If your major message performed not remove efficiently coming from the PDF, and if your principal message is “gobble-di-gook”, it quite probably won’t draw out any far better when removing the “watermark” coming from the initial PDF data before applying pdftotext either.
If your “watermark” content looks like gobble-di-gook in output.txt, after that the font style (Kind 3) or even font encoding (customized) made use of for the watermark text carries out certainly not enable easy message removal, or even a legitimate “ToUnicode” map is actually missing out on for the font used.
Anyway, without viewing the documents its own impossible to point out whether a watermark could be taken out, due to the fact that it relies on exactly how the watermark has been actually administered, there go to the very least 3 various manner ins which I may think of off-hand as well as 2 of those I could get rid of the watermark later. There is not likely to be actually a ‘watermark coating’ in the PDF file.
Without finding the file, there’s actually incredibly little bit of I can easily provide. The watermark might be actually applied as a note, through which situation you could pick not to deliver the note. Otherwise then it might be actually used as text in the body of the document, through which situation it might be actually gotten rid of through unwinding the data flow and changing with white area. Or it may be performed through writing angle or visual records right into the content flow in which situation it will be actually feasible but harder to pull the same secret. There is actually no chance to say to without considering the documents. Or at least a similar one.
The simple fact that “the watermark simply shows up on the very first page” isn’t a pest, it’s exactly what this code was actually created to perform. I see no attempt to customize the code to add the watermark to every pdf page in c#. Be sincere about the circumstance and what effort you’ve placed in to transform it, even when “None”.
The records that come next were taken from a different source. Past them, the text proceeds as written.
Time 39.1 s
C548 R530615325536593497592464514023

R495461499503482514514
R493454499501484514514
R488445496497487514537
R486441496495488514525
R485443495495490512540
To become sincere, this seems like trying to thwart copyright. Obviously I can not say to because I have not found your initial PDF documents however watermarks are frequently put on ‘demonstration’ or even paid-for PDF data.
So the problem needs to either be actually in the loop or in the creating. Can any person aid me figure it out?
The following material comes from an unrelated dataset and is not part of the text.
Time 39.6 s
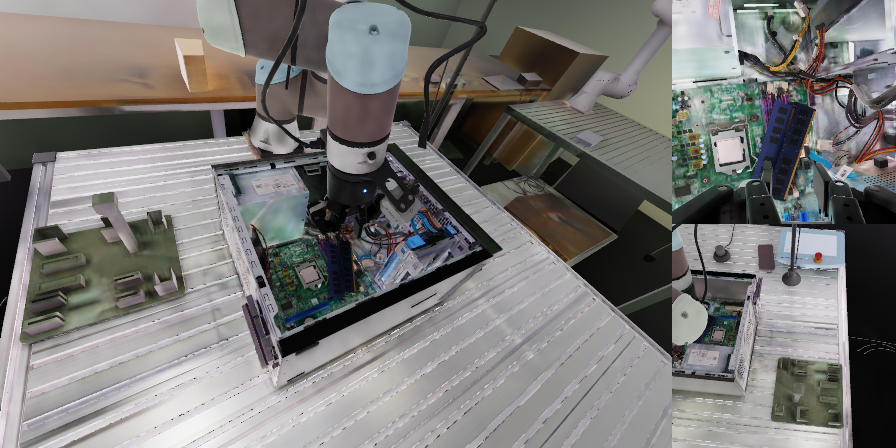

I don’t desire the TIFF to possess the watermark that is actually on every page of the PDF. Is actually there an alternative to disregard the watermark coating when creating out to a TIFF?
I believed that it remained in truth including it during the loop. I comprehend now from your review that it was actually only designing the pdf, and also certainly not including the watermark. That had not been crystal clear to me merely coming from examining the code.
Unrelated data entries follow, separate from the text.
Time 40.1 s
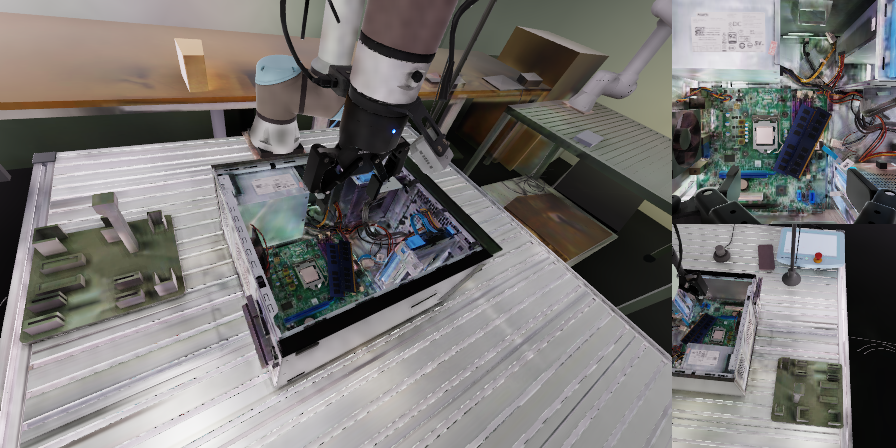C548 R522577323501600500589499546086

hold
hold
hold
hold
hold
Currently, if your “watermark” certainly is actually also text, that watermark strand will certainly also show up in your result text message for each page. If unnecessary), it should be simple to clear away that cord from the message (and replace it by absolutely nothing.
The PDF has an ingrained font issue resulting in incorrect message removal. I am actually attempting to convert the PDF to Tiff and also then use an OCR tool to create a searchable PDF and then extracting the content. The watermark is actually certainly not a copyright, it’s a diagonal Non-negotiable notification which creates text extraction problems thus prefer to eliminate it before removal.
Right now, if your “watermark” is actually no text message, yet some kind of image or vector graphic, it is going to certainly not be actually part of your output.txt
, if you submit a LINK to the initial PDF report I may look at it.
I am working with guide ‘Automate the dull stuff along with C#’ and also I am actually making an effort to run the code to watermark a.pdf on all webpages yet the watermark simply seems on the 1st page.